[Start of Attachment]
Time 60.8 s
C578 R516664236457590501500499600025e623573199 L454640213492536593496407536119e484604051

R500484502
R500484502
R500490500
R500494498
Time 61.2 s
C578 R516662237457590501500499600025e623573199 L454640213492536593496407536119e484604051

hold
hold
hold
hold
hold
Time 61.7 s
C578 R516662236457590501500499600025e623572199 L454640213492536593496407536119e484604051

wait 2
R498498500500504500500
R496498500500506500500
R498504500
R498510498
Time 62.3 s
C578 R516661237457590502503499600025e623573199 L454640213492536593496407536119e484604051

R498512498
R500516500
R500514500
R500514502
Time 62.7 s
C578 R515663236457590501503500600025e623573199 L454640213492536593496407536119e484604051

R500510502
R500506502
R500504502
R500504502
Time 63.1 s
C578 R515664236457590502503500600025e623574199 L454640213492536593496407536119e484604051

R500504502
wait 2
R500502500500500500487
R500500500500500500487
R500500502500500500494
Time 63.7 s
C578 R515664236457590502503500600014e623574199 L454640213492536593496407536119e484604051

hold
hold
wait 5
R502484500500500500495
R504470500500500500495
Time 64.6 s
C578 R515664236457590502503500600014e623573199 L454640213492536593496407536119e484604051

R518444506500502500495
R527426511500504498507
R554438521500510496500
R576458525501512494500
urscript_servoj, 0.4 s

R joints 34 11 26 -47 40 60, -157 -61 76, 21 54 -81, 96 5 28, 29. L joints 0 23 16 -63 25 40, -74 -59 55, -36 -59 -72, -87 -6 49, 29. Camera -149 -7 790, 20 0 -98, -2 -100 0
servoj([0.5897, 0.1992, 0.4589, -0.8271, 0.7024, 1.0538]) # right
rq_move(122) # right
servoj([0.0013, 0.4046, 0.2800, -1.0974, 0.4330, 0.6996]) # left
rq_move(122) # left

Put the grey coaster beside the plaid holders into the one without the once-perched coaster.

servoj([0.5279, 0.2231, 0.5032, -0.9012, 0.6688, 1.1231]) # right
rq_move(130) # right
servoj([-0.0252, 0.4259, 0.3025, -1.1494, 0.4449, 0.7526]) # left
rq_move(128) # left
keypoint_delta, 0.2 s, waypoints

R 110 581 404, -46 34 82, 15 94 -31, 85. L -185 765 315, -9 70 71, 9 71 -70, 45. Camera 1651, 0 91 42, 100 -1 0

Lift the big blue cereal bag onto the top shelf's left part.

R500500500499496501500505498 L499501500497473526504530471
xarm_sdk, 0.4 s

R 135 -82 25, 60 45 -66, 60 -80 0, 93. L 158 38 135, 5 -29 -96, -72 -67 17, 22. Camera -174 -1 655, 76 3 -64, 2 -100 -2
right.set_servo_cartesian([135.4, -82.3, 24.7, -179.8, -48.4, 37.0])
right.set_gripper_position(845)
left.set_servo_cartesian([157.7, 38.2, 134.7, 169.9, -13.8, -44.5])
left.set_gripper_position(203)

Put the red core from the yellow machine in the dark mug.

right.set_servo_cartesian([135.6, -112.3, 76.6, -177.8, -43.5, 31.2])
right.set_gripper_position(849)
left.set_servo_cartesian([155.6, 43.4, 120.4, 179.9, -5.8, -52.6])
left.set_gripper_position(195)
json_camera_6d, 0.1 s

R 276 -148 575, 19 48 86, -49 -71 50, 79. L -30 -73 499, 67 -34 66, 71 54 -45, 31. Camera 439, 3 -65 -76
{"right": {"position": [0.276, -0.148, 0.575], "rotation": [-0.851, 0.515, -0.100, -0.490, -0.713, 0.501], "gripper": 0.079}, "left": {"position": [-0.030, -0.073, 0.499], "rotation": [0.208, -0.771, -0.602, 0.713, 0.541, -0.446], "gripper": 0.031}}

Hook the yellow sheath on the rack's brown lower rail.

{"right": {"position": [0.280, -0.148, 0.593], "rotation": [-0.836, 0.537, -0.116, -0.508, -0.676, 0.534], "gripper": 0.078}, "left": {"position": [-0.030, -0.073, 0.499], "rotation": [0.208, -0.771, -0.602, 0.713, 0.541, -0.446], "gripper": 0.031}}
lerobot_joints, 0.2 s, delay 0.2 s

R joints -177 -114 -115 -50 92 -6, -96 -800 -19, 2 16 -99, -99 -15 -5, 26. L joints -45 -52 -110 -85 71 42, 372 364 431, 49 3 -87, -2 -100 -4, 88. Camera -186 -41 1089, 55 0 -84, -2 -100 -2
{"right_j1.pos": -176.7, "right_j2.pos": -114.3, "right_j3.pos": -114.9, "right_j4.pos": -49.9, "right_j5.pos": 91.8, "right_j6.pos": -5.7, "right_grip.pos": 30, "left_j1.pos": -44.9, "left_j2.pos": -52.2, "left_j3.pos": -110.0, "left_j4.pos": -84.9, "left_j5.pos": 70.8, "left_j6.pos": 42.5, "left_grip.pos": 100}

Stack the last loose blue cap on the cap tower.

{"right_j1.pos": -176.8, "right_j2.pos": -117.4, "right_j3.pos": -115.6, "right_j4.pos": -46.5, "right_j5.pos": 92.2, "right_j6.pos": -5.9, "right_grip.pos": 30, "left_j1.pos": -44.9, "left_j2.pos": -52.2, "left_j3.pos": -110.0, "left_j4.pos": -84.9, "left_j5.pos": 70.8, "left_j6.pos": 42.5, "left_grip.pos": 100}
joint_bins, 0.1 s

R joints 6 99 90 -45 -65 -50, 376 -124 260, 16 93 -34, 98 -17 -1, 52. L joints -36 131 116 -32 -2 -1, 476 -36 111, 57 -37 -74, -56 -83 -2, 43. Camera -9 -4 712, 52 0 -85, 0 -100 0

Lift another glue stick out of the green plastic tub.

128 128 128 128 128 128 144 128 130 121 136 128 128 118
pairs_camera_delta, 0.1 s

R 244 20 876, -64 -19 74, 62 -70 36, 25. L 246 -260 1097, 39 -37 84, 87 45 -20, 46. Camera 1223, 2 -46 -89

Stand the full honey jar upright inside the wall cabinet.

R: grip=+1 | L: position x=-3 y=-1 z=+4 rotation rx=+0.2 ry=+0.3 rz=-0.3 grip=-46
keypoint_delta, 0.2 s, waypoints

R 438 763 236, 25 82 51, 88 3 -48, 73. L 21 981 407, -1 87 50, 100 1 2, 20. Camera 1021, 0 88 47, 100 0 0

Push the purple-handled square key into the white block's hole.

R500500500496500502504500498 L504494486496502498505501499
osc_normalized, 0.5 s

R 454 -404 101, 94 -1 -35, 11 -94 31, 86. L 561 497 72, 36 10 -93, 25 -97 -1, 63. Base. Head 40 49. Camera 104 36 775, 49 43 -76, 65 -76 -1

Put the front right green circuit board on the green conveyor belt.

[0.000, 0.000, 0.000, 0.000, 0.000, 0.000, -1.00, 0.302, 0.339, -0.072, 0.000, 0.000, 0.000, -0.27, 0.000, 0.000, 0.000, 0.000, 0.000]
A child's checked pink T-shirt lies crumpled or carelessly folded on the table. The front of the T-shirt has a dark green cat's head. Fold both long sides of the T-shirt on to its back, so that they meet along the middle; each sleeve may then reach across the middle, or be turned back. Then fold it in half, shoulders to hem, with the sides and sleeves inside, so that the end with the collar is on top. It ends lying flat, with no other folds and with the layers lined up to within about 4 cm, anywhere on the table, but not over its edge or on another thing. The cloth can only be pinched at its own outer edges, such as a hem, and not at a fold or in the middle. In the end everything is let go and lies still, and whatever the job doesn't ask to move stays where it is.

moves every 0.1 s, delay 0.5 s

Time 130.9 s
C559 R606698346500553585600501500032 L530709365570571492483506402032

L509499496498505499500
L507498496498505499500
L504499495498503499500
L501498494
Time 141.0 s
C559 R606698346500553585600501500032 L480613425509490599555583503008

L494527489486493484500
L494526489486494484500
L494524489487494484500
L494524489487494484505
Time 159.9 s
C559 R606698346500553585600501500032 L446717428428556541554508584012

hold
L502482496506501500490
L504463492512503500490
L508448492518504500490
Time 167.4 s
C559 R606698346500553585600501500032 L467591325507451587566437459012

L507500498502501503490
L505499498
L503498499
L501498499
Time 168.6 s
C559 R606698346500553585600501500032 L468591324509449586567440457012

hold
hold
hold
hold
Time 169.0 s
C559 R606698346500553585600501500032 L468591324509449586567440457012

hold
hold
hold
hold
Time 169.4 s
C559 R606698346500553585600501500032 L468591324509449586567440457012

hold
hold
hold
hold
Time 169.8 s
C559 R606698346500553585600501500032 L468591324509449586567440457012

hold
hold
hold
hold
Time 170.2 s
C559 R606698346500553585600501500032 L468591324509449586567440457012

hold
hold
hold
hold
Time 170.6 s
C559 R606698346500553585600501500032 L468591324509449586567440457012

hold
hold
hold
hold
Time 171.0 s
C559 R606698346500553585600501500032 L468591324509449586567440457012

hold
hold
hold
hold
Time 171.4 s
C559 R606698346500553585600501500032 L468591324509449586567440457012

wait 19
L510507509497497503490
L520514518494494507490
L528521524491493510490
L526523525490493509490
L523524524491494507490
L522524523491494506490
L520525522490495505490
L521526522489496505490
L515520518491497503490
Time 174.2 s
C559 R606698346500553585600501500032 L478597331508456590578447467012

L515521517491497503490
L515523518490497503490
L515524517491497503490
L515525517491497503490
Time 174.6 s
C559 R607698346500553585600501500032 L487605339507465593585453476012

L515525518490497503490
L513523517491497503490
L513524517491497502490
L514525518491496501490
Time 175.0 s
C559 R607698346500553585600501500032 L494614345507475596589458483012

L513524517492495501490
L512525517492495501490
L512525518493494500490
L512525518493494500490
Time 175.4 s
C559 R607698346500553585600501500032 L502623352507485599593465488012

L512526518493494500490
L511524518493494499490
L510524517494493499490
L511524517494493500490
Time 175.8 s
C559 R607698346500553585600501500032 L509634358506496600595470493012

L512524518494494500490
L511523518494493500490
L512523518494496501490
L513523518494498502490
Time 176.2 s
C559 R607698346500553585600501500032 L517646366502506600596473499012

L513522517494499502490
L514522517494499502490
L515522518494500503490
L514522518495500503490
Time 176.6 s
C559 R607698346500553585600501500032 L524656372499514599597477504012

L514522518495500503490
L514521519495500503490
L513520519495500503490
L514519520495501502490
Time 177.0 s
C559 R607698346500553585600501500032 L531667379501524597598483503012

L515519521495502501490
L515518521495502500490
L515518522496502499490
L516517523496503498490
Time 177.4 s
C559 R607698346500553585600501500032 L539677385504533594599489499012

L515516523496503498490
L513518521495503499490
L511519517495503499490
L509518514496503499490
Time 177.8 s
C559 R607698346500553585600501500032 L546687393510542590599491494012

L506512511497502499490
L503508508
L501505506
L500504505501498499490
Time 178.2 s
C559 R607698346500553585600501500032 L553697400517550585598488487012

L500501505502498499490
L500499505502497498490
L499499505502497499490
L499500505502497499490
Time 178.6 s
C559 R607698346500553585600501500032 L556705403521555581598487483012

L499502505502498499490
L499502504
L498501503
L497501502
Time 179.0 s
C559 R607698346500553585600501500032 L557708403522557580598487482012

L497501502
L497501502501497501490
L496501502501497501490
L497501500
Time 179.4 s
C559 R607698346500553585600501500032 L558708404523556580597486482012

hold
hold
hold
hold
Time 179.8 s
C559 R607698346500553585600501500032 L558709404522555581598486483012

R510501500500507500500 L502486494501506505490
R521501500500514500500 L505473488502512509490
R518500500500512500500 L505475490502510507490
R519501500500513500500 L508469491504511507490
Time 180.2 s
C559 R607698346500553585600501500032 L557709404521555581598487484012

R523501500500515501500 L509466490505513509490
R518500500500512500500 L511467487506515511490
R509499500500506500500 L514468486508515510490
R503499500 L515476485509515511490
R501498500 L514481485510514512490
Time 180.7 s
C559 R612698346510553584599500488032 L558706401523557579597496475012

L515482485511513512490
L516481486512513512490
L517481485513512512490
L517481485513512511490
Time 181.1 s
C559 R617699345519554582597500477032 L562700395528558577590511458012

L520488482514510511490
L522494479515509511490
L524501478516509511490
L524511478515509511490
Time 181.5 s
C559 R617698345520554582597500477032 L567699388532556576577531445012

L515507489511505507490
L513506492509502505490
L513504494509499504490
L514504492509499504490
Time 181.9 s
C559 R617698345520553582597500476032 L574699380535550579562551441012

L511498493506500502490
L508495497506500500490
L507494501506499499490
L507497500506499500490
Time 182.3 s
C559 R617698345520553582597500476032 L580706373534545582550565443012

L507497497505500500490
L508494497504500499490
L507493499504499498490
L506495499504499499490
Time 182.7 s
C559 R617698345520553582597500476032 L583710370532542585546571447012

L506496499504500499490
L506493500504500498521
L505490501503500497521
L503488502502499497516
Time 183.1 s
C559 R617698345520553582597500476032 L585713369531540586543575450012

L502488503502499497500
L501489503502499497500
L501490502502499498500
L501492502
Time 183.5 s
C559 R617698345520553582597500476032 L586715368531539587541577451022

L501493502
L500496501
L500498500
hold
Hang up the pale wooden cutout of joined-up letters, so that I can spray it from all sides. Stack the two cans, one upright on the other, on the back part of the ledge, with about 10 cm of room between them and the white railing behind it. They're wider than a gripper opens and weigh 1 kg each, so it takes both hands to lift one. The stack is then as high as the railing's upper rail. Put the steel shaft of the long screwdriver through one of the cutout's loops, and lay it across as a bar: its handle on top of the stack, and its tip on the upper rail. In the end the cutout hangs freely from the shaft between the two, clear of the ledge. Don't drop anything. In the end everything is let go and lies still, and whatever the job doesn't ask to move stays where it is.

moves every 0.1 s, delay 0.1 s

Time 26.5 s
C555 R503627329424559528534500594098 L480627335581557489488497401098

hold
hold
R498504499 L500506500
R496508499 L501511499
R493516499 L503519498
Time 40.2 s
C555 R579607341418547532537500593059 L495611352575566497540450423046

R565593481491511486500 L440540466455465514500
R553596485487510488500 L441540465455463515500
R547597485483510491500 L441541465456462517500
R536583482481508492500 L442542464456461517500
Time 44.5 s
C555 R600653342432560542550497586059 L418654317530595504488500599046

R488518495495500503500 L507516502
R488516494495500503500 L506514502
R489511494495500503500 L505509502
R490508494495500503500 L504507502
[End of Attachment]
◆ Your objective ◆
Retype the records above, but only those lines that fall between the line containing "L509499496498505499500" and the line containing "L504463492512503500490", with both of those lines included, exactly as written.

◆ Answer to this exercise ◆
L509499496498505499500
L507498496498505499500
L504499495498503499500
L501498494
Time 141.0 s
C559 R606698346500553585600501500032 L480613425509490599555583503008

L494527489486493484500
L494526489486494484500
L494524489487494484500
L494524489487494484505
Time 159.9 s
C559 R606698346500553585600501500032 L446717428428556541554508584012

hold
L502482496506501500490
L504463492512503500490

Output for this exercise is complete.